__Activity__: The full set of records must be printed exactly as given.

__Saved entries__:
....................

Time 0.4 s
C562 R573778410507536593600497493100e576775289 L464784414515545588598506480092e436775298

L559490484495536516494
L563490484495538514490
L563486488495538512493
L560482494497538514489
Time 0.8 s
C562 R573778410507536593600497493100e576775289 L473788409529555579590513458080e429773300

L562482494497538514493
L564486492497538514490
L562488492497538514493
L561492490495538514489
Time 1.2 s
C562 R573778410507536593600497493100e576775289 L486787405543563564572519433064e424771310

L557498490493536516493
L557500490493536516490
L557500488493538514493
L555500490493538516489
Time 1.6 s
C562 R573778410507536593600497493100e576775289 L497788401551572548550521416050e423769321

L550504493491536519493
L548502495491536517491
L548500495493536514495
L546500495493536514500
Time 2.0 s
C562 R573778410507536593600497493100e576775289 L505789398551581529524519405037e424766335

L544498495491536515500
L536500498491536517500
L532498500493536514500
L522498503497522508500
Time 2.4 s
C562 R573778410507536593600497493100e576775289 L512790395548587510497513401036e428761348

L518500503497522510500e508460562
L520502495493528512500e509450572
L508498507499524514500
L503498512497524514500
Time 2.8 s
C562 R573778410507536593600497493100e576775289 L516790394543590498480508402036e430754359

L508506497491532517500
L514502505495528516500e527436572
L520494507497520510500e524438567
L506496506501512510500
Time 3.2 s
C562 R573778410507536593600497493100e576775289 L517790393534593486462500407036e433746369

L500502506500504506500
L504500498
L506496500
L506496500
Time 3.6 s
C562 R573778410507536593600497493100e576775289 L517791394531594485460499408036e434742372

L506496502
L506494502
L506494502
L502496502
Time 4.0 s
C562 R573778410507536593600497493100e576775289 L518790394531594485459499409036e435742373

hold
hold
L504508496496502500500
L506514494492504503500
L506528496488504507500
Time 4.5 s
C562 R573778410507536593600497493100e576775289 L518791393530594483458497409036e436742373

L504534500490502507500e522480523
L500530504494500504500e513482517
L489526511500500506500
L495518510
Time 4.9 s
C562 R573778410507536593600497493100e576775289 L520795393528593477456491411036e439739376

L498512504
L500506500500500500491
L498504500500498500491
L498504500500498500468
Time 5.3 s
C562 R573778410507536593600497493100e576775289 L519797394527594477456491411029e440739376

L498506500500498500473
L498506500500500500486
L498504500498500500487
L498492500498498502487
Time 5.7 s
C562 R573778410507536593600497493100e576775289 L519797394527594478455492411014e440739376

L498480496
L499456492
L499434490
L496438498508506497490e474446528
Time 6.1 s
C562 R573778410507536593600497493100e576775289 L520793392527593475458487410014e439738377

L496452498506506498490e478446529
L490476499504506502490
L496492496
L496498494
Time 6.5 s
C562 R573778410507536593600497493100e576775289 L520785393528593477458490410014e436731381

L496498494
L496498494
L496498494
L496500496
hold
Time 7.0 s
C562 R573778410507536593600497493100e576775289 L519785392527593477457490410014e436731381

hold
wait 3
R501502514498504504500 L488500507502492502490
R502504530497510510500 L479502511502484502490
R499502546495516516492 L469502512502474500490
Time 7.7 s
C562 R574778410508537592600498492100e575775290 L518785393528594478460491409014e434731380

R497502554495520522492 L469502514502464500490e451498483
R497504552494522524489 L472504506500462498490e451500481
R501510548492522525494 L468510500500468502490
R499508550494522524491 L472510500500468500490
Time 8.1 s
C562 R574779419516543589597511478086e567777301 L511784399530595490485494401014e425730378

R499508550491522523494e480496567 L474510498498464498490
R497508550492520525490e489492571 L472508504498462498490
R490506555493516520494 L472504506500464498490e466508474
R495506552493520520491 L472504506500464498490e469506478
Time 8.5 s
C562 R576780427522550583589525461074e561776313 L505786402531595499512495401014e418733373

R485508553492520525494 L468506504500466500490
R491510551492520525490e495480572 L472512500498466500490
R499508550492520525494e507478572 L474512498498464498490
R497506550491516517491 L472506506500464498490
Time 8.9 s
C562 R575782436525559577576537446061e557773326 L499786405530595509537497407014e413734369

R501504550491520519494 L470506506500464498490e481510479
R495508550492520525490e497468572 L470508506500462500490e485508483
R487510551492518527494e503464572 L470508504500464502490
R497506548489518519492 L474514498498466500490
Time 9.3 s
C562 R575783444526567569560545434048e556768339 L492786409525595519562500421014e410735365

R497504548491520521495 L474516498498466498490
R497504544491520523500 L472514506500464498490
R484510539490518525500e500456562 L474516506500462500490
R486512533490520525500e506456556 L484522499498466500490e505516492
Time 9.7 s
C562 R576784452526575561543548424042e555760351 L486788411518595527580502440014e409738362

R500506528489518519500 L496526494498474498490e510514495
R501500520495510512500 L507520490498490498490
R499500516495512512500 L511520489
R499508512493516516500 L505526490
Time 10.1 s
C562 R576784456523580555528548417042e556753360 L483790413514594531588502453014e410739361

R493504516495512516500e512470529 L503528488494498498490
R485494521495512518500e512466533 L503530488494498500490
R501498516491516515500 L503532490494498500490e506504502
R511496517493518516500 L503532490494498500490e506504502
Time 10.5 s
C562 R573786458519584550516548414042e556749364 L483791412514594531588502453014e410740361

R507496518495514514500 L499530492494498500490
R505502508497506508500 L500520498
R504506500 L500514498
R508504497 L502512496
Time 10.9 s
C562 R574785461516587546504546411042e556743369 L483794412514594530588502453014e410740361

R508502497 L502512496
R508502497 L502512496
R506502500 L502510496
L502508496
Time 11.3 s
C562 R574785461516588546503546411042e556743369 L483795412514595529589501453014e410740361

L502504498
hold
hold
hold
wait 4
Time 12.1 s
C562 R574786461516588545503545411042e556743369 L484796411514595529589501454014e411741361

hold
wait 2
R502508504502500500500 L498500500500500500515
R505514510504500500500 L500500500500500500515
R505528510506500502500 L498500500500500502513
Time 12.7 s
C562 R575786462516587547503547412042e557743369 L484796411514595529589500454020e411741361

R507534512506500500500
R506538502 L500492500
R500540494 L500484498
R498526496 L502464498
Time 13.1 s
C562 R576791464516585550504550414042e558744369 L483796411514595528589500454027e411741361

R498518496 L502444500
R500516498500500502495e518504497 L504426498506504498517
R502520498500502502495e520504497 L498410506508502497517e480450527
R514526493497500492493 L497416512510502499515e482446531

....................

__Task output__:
Time 0.4 s
C562 R573778410507536593600497493100e576775289 L464784414515545588598506480092e436775298

L559490484495536516494
L563490484495538514490
L563486488495538512493
L560482494497538514489
Time 0.8 s
C562 R573778410507536593600497493100e576775289 L473788409529555579590513458080e429773300

L562482494497538514493
L564486492497538514490
L562488492497538514493
L561492490495538514489
Time 1.2 s
C562 R573778410507536593600497493100e576775289 L486787405543563564572519433064e424771310

L557498490493536516493
L557500490493536516490
L557500488493538514493
L555500490493538516489
Time 1.6 s
C562 R573778410507536593600497493100e576775289 L497788401551572548550521416050e423769321

L550504493491536519493
L548502495491536517491
L548500495493536514495
L546500495493536514500
Time 2.0 s
C562 R573778410507536593600497493100e576775289 L505789398551581529524519405037e424766335

L544498495491536515500
L536500498491536517500
L532498500493536514500
L522498503497522508500
Time 2.4 s
C562 R573778410507536593600497493100e576775289 L512790395548587510497513401036e428761348

L518500503497522510500e508460562
L520502495493528512500e509450572
L508498507499524514500
L503498512497524514500
Time 2.8 s
C562 R573778410507536593600497493100e576775289 L516790394543590498480508402036e430754359

L508506497491532517500
L514502505495528516500e527436572
L520494507497520510500e524438567
L506496506501512510500
Time 3.2 s
C562 R573778410507536593600497493100e576775289 L517790393534593486462500407036e433746369

L500502506500504506500
L504500498
L506496500
L506496500
Time 3.6 s
C562 R573778410507536593600497493100e576775289 L517791394531594485460499408036e434742372

L506496502
L506494502
L506494502
L502496502
Time 4.0 s
C562 R573778410507536593600497493100e576775289 L518790394531594485459499409036e435742373

hold
hold
L504508496496502500500
L506514494492504503500
L506528496488504507500
Time 4.5 s
C562 R573778410507536593600497493100e576775289 L518791393530594483458497409036e436742373

L504534500490502507500e522480523
L500530504494500504500e513482517
L489526511500500506500
L495518510
Time 4.9 s
C562 R573778410507536593600497493100e576775289 L520795393528593477456491411036e439739376

L498512504
L500506500500500500491
L498504500500498500491
L498504500500498500468
Time 5.3 s
C562 R573778410507536593600497493100e576775289 L519797394527594477456491411029e440739376

L498506500500498500473
L498506500500500500486
L498504500498500500487
L498492500498498502487
Time 5.7 s
C562 R573778410507536593600497493100e576775289 L519797394527594478455492411014e440739376

L498480496
L499456492
L499434490
L496438498508506497490e474446528
Time 6.1 s
C562 R573778410507536593600497493100e576775289 L520793392527593475458487410014e439738377

L496452498506506498490e478446529
L490476499504506502490
L496492496
L496498494
Time 6.5 s
C562 R573778410507536593600497493100e576775289 L520785393528593477458490410014e436731381

L496498494
L496498494
L496498494
L496500496
hold
Time 7.0 s
C562 R573778410507536593600497493100e576775289 L519785392527593477457490410014e436731381

hold
wait 3
R501502514498504504500 L488500507502492502490
R502504530497510510500 L479502511502484502490
R499502546495516516492 L469502512502474500490
Time 7.7 s
C562 R574778410508537592600498492100e575775290 L518785393528594478460491409014e434731380

R497502554495520522492 L469502514502464500490e451498483
R497504552494522524489 L472504506500462498490e451500481
R501510548492522525494 L468510500500468502490
R499508550494522524491 L472510500500468500490
Time 8.1 s
C562 R574779419516543589597511478086e567777301 L511784399530595490485494401014e425730378

R499508550491522523494e480496567 L474510498498464498490
R497508550492520525490e489492571 L472508504498462498490
R490506555493516520494 L472504506500464498490e466508474
R495506552493520520491 L472504506500464498490e469506478
Time 8.5 s
C562 R576780427522550583589525461074e561776313 L505786402531595499512495401014e418733373

R485508553492520525494 L468506504500466500490
R491510551492520525490e495480572 L472512500498466500490
R499508550492520525494e507478572 L474512498498464498490
R497506550491516517491 L472506506500464498490
Time 8.9 s
C562 R575782436525559577576537446061e557773326 L499786405530595509537497407014e413734369

R501504550491520519494 L470506506500464498490e481510479
R495508550492520525490e497468572 L470508506500462500490e485508483
R487510551492518527494e503464572 L470508504500464502490
R497506548489518519492 L474514498498466500490
Time 9.3 s
C562 R575783444526567569560545434048e556768339 L492786409525595519562500421014e410735365

R497504548491520521495 L474516498498466498490
R497504544491520523500 L472514506500464498490
R484510539490518525500e500456562 L474516506500462500490
R486512533490520525500e506456556 L484522499498466500490e505516492
Time 9.7 s
C562 R576784452526575561543548424042e555760351 L486788411518595527580502440014e409738362

R500506528489518519500 L496526494498474498490e510514495
R501500520495510512500 L507520490498490498490
R499500516495512512500 L511520489
R499508512493516516500 L505526490
Time 10.1 s
C562 R576784456523580555528548417042e556753360 L483790413514594531588502453014e410739361

R493504516495512516500e512470529 L503528488494498498490
R485494521495512518500e512466533 L503530488494498500490
R501498516491516515500 L503532490494498500490e506504502
R511496517493518516500 L503532490494498500490e506504502
Time 10.5 s
C562 R573786458519584550516548414042e556749364 L483791412514594531588502453014e410740361

R507496518495514514500 L499530492494498500490
R505502508497506508500 L500520498
R504506500 L500514498
R508504497 L502512496
Time 10.9 s
C562 R574785461516587546504546411042e556743369 L483794412514594530588502453014e410740361

R508502497 L502512496
R508502497 L502512496
R506502500 L502510496
L502508496
Time 11.3 s
C562 R574785461516588546503546411042e556743369 L483795412514595529589501453014e410740361

L502504498
hold
hold
hold
wait 4
Time 12.1 s
C562 R574786461516588545503545411042e556743369 L484796411514595529589501454014e411741361

hold
wait 2
R502508504502500500500 L498500500500500500515
R505514510504500500500 L500500500500500500515
R505528510506500502500 L498500500500500502513
Time 12.7 s
C562 R575786462516587547503547412042e557743369 L484796411514595529589500454020e411741361

R507534512506500500500
R506538502 L500492500
R500540494 L500484498
R498526496 L502464498
Time 13.1 s
C562 R576791464516585550504550414042e558744369 L483796411514595528589500454027e411741361

R498518496 L502444500
R500516498500500502495e518504497 L504426498506504498517
R502520498500502502495e520504497 L498410506508502497517e480450527
R514526493497500492493 L497416512510502499515e482446531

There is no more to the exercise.